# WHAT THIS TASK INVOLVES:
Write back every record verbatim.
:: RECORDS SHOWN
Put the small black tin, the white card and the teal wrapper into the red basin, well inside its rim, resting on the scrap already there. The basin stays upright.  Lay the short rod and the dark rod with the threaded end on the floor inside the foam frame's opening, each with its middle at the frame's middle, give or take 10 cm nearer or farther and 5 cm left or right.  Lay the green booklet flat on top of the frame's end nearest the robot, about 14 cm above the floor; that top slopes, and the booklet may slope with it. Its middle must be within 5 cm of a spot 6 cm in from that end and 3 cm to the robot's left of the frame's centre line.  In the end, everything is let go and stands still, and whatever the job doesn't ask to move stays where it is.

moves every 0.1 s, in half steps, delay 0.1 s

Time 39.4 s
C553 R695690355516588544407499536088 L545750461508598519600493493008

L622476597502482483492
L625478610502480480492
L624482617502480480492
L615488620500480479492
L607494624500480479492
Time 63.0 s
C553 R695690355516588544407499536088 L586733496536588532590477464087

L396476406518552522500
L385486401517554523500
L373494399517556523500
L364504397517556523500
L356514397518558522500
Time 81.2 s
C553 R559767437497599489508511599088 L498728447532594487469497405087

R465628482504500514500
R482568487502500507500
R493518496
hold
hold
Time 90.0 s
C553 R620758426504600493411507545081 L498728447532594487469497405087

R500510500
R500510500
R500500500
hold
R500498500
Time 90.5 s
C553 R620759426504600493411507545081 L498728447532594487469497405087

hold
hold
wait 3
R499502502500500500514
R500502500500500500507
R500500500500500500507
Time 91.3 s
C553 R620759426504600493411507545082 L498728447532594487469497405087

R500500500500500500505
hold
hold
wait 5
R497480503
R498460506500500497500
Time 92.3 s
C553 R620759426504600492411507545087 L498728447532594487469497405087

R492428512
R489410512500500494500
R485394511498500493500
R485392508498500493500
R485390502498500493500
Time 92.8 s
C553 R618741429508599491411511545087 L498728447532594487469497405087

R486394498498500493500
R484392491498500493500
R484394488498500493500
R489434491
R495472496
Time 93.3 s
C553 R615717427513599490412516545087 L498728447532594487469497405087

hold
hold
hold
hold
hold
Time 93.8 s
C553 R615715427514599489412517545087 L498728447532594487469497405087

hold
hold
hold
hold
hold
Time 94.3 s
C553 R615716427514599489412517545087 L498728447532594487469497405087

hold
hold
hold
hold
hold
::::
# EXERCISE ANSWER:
Put the small black tin, the white card and the teal wrapper into the red basin, well inside its rim, resting on the scrap already there. The basin stays upright.  Lay the short rod and the dark rod with the threaded end on the floor inside the foam frame's opening, each with its middle at the frame's middle, give or take 10 cm nearer or farther and 5 cm left or right.  Lay the green booklet flat on top of the frame's end nearest the robot, about 14 cm above the floor; that top slopes, and the booklet may slope with it. Its middle must be within 5 cm of a spot 6 cm in from that end and 3 cm to the robot's left of the frame's centre line.  In the end, everything is let go and stands still, and whatever the job doesn't ask to move stays where it is.

moves every 0.1 s, in half steps, delay 0.1 s

Time 39.4 s
C553 R695690355516588544407499536088 L545750461508598519600493493008

L622476597502482483492
L625478610502480480492
L624482617502480480492
L615488620500480479492
L607494624500480479492
Time 63.0 s
C553 R695690355516588544407499536088 L586733496536588532590477464087

L396476406518552522500
L385486401517554523500
L373494399517556523500
L364504397517556523500
L356514397518558522500
Time 81.2 s
C553 R559767437497599489508511599088 L498728447532594487469497405087

R465628482504500514500
R482568487502500507500
R493518496
hold
hold
Time 90.0 s
C553 R620758426504600493411507545081 L498728447532594487469497405087

R500510500
R500510500
R500500500
hold
R500498500
Time 90.5 s
C553 R620759426504600493411507545081 L498728447532594487469497405087

hold
hold
wait 3
R499502502500500500514
R500502500500500500507
R500500500500500500507
Time 91.3 s
C553 R620759426504600493411507545082 L498728447532594487469497405087

R500500500500500500505
hold
hold
wait 5
R497480503
R498460506500500497500
Time 92.3 s
C553 R620759426504600492411507545087 L498728447532594487469497405087

R492428512
R489410512500500494500
R485394511498500493500
R485392508498500493500
R485390502498500493500
Time 92.8 s
C553 R618741429508599491411511545087 L498728447532594487469497405087

R486394498498500493500
R484392491498500493500
R484394488498500493500
R489434491
R495472496
Time 93.3 s
C553 R615717427513599490412516545087 L498728447532594487469497405087

hold
hold
hold
hold
hold
Time 93.8 s
C553 R615715427514599489412517545087 L498728447532594487469497405087

hold
hold
hold
hold
hold
Time 94.3 s
C553 R615716427514599489412517545087 L498728447532594487469497405087

hold
hold
hold
hold
hold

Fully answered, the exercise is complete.